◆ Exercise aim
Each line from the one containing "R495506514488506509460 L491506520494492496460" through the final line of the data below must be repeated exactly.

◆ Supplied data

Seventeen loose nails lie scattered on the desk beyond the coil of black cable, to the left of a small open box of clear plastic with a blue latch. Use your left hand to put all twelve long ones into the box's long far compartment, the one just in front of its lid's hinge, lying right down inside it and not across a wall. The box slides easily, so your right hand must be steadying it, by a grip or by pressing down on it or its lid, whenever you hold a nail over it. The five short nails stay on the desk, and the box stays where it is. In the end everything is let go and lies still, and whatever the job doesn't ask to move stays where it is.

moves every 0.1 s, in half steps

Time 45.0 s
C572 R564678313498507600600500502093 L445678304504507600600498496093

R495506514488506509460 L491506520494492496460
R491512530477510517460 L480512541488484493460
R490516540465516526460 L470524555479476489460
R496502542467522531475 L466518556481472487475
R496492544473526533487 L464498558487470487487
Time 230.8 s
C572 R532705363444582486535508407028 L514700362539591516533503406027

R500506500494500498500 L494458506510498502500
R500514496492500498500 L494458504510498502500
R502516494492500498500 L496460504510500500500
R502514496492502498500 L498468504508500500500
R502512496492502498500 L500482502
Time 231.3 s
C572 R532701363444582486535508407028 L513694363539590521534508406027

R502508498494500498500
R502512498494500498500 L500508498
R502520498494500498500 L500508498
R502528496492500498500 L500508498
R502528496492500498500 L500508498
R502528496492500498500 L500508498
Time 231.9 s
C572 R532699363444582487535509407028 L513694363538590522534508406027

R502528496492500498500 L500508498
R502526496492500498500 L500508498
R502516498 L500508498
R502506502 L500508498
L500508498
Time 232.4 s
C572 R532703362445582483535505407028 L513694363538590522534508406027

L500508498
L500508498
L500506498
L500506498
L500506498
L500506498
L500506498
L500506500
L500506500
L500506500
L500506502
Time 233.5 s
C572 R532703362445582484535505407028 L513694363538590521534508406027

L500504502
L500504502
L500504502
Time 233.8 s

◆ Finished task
R495506514488506509460 L491506520494492496460
R491512530477510517460 L480512541488484493460
R490516540465516526460 L470524555479476489460
R496502542467522531475 L466518556481472487475
R496492544473526533487 L464498558487470487487
Time 230.8 s
C572 R532705363444582486535508407028 L514700362539591516533503406027

R500506500494500498500 L494458506510498502500
R500514496492500498500 L494458504510498502500
R502516494492500498500 L496460504510500500500
R502514496492502498500 L498468504508500500500
R502512496492502498500 L500482502
Time 231.3 s
C572 R532701363444582486535508407028 L513694363539590521534508406027

R502508498494500498500
R502512498494500498500 L500508498
R502520498494500498500 L500508498
R502528496492500498500 L500508498
R502528496492500498500 L500508498
R502528496492500498500 L500508498
Time 231.9 s
C572 R532699363444582487535509407028 L513694363538590522534508406027

R502528496492500498500 L500508498
R502526496492500498500 L500508498
R502516498 L500508498
R502506502 L500508498
L500508498
Time 232.4 s
C572 R532703362445582483535505407028 L513694363538590522534508406027

L500508498
L500508498
L500506498
L500506498
L500506498
L500506498
L500506498
L500506500
L500506500
L500506500
L500506502
Time 233.5 s
C572 R532703362445582484535505407028 L513694363538590521534508406027

L500504502
L500504502
L500504502
Time 233.8 s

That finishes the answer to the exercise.